Fue entonces cuando su tío, un bombero que permaneció 40 años en la corporación, le habló de una oportunidad en el área administrativa.

“Cuando era niño, mi tío platicaba sus historias y nos mostraba sus fotos. Yo pensaba en algún día poder hacer lo mismo que él”, recordó con entusiasmo Juan Antonio.
Con los años, Bomberos dejó de ser solo un trabajo para él. Ahí encontró un espacio para desarrollarse profesional y personalmente, además de otras pasiones, como el futbol y las competencias bomberiles.
La corporación me ha dado muchos. He tenido sacrificios, experiencias buenas y no tan buenas, muchas satisfacciones, formé una familia, tengo dos hijos, me desarrollé profesional y personalmente”, compartió el bombero.
Entre sus mayores responsabilidades y satisfacciones está salvar vidas, sin dejar de cuidar la propia y la de sus compañeros.
También ha vivido servicios que lo marcaron. Uno de ellos ocurrió hace ocho años, cuando atendió un accidente vial sobre la carretera León-Aguascalientes.
“Había 11 muertos y varios heridos, era una peregrinación de 30 personas, algunas estaban prensadas. La escena era devastadora, era un lugar muy riesgoso donde quedó volcada la camioneta”, contó Juan Antonio.
Entre los bomberos, dice, hay una frase que resume la incertidumbre de cada jornada: “salimos de casa a trabajar, pero no sabemos si vamos a regresar o salir del turno”.
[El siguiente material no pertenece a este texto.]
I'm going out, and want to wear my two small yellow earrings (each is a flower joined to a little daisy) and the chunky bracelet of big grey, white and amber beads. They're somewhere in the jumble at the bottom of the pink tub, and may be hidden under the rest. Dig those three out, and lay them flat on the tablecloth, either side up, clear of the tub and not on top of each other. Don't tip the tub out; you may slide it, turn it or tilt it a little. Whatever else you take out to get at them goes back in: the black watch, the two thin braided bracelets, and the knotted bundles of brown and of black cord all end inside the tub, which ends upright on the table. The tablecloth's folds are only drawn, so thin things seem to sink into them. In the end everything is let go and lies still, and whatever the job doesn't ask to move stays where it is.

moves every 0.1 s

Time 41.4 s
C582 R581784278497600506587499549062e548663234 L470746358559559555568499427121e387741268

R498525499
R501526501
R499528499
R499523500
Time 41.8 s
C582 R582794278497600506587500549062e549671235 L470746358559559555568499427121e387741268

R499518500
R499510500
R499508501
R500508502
Su último turno después de 40 años
Mientras Juan Antonio representa a una generación que continúa en servicio, Juan José Ramírez Bernal acaba de cerrar una historia de cuatro décadas como bombero.
Después de 40 años de entregar parte de su vida al servicio de los demás, Juan José brindó su último servicio a la ciudadanía el jueves 20 de agosto, como integrante de la Corporación de Bomberos de León.
Es el último bombero veterano de la llamada vieja guardia que permanecía en la corporación. Ingresó el 6 de marzo de 1986 y durante cuatro décadas desempeñó distintos rangos: fue bombero operativo, subteniente, teniente y, durante sus últimos 17 años, capitán.


Su legado dentro de Bomberos continuará después de su retiro. Cuatro de sus hijos siguieron sus pasos y heredaron la vocación de servicio: dos son bomberos operativos y otros dos se desempeñan como tenientes.
Hoy, con sentimientos encontrados, deja atrás el uniforme y las jornadas de emergencia. Termina una etapa de 40 años y comienza otra junto a su familia, con la satisfacción de haber dedicado buena parte de su vida a proteger a los demás.